Thu 10 Jan 2019 04:17:54 PM CST | | Starting BOINC client version 7.8.3 for x86_64-pc-linux-gnu
Thu 10 Jan 2019 04:17:54 PM CST | | log flags: file_xfer, sched_ops, task, sched_op_debug
Thu 10 Jan 2019 04:17:54 PM CST | | Libraries: libcurl/7.58.0 OpenSSL/1.0.2n zlib/1.2.11 libidn2/2.0.4 libpsl/0.19.1 (+libidn2/2.0.4) nghttp2/1.30.0 librtmp/2.3
Thu 10 Jan 2019 04:17:54 PM CST | | Data directory: /home/justaguy/BOINC
Thu 10 Jan 2019 04:17:54 PM CST | | CUDA: NVIDIA GPU 0: GeForce GTX 1080 (driver version 415.25, CUDA version 10.0, compute capability 6.1, 4096MB, 3980MB available, 9070 GFLOPS peak)
Thu 10 Jan 2019 04:17:54 PM CST | | OpenCL: NVIDIA GPU 0: GeForce GTX 1080 (driver version 415.25, device version OpenCL 1.2 CUDA, 8116MB, 3980MB available, 9070 GFLOPS peak)
Thu 10 Jan 2019 04:17:54 PM CST | SETI@home | Found app_info.xml; using anonymous platform
Thu 10 Jan 2019 04:17:54 PM CST | | Host name: beeblebrox
Thu 10 Jan 2019 04:17:54 PM CST | | Processor: 16 GenuineIntel Intel(R) Core(TM) i9-9900K CPU @ 3.60GHz [Family 6 Model 158 Stepping 12]
Thu 10 Jan 2019 04:17:54 PM CST | | Processor features: fpu vme de pse tsc msr pae mce cx8 apic sep mtrr pge mca cmov pat pse36 clflush dts acpi mmx fxsr sse sse2 ss ht tm pbe syscall nx pdpe1gb rdtscp lm constant_tsc art arch_perfmon pebs bts rep_good nopl xtopology nonstop_tsc cpuid aperfmperf tsc_known_freq pni pclmulqdq dtes64 monitor ds_cpl vmx smx est tm2 ssse3 sdbg fma cx16 xtpr pdcm pcid sse4_1 sse4_2 x2apic movbe popcnt tsc_deadline_timer aes xsave avx f16c rdrand lahf_lm abm 3dnowprefetch cpuid_fault invpcid_single ssbd ibrs ibpb stibp tpr_shadow vnmi flexpriority ept vpid fsgsbase tsc_adjust bmi1 hle avx2 smep bmi2 erms invpcid rtm mpx rdseed adx smap clflushopt intel_pt xsaveopt xsavec xgetbv1 xsaves dtherm ida arat pln pts hwp hwp_notify hwp_act_window hwp_epp flush_l1d arch_capabilities
Thu 10 Jan 2019 04:17:54 PM CST | | OS: Linux Ubuntu: Ubuntu 18.04.1 LTS [4.15.0-43-generic]
Thu 10 Jan 2019 04:17:54 PM CST | | Memory: 15.60 GB physical, 980.00 MB virtual
Thu 10 Jan 2019 04:17:54 PM CST | | Disk: 253.59 GB total, 222.38 GB free
Thu 10 Jan 2019 04:17:54 PM CST | | Local time is UTC -6 hours
Thu 10 Jan 2019 04:17:54 PM CST | | Config: use all coprocessors
Thu 10 Jan 2019 04:17:54 PM CST | SETI@home | URL http://setiathome.berkeley.edu/; Computer ID 8643244; resource share 100
ID: 1974601 · Report as offensive
Profile J3P-0
Avatar

Send message
Joined: 1 Dec 11
Posts: 45
Credit: 25,106,289
RAC: 82,655
United States
Message 1974607 - Posted: 10 Jan 2019, 23:13:39 UTC
Last modified: 10 Jan 2019, 23:23:15 UTC

Just curious - where do I specify -nobs or this line below? is it just a new line in the app_info.xml file?
<cmdline>-nobs</cmdline>

Found it in README_x41p_V0.97.txt in the project directory DOCS folder, I added this to the very last line in the XML file.
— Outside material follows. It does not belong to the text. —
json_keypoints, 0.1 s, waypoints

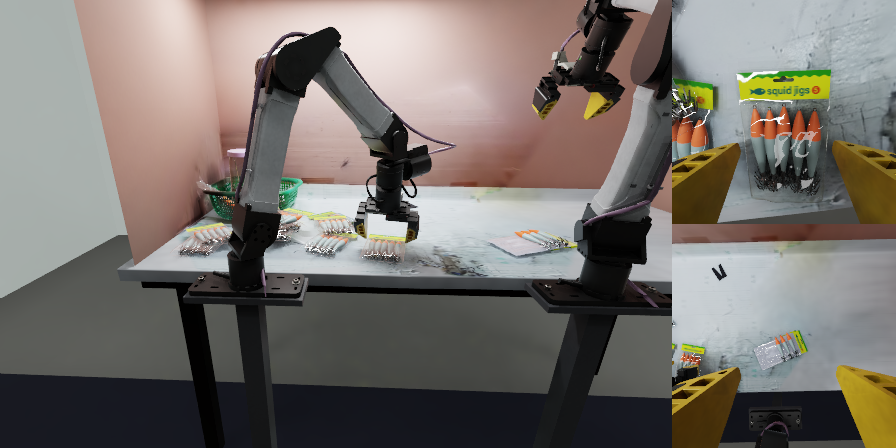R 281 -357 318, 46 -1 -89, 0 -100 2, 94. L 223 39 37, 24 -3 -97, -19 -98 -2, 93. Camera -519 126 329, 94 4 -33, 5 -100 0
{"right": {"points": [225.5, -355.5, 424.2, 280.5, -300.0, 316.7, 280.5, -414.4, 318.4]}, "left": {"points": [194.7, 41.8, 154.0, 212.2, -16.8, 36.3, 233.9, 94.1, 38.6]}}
If you wish to use 100% CPU per task, add the command -nobs to the app_info.xml.
<cmdline>-nobs</cmdline>
There isn't any requirement to use a Full CPU per task, but, it may be a few seconds faster.
ID: 1974607 · Report as offensive
Profile Tom M
Volunteer tester

Send message
Joined: 28 Nov 02
Posts: 4692
Credit: 275,639,431
RAC: 204,885
Message 1974705 - Posted: 11 Jan 2019, 7:44:15 UTC - in response to Message 1974607.  
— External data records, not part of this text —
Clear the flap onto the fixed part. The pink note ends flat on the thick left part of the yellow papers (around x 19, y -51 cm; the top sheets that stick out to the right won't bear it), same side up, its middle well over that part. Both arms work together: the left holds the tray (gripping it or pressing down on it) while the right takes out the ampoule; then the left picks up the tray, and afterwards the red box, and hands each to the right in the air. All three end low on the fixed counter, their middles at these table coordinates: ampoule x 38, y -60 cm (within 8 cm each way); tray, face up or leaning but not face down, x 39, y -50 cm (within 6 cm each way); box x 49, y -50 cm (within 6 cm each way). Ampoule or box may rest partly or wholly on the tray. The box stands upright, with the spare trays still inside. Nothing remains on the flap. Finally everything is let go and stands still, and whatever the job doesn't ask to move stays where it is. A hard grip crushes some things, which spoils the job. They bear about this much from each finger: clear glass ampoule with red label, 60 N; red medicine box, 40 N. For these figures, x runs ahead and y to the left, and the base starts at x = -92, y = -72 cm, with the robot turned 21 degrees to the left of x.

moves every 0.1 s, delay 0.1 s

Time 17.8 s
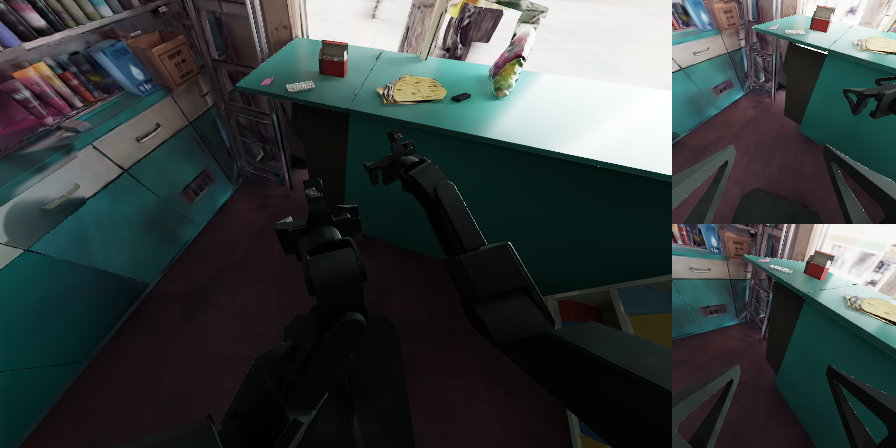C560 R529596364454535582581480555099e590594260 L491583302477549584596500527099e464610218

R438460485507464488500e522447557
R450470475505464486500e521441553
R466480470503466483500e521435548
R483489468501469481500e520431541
Just curious - where do I specify -nobs or this line below? is it just a new line in the app_info.xml file?
<cmdline>-nobs</cmdline>

Found it in README_x41p_V0.97.txt in the project directory DOCS folder, I added this to the very last line in the XML file.

If you wish to use 100% CPU per task, add the command -nobs to the app_info.xml.
<cmdline>-nobs</cmdline>
There isn't any requirement to use a Full CPU per task, but, it may be a few seconds faster.


If you are crowding your cpu's the gpu's will get starved without the -nobs parameter. This mostly should not be an issue on an Intel running 90% of its cpus. And on the 2950wx and lower Ryzen models running at 90% of the cpu.

On the 2990wx if you try to run much more than 26 threads it starts starving the gpus without the -nobs parameter. Yes, the 32c/64t 2990wx will starve the gpus if you run too many cpu threads. Yes, the cpu crunching gets slower above 26 cpu threads.

HTH,
Tom
A proud member of the OFA (Old Farts Assoc).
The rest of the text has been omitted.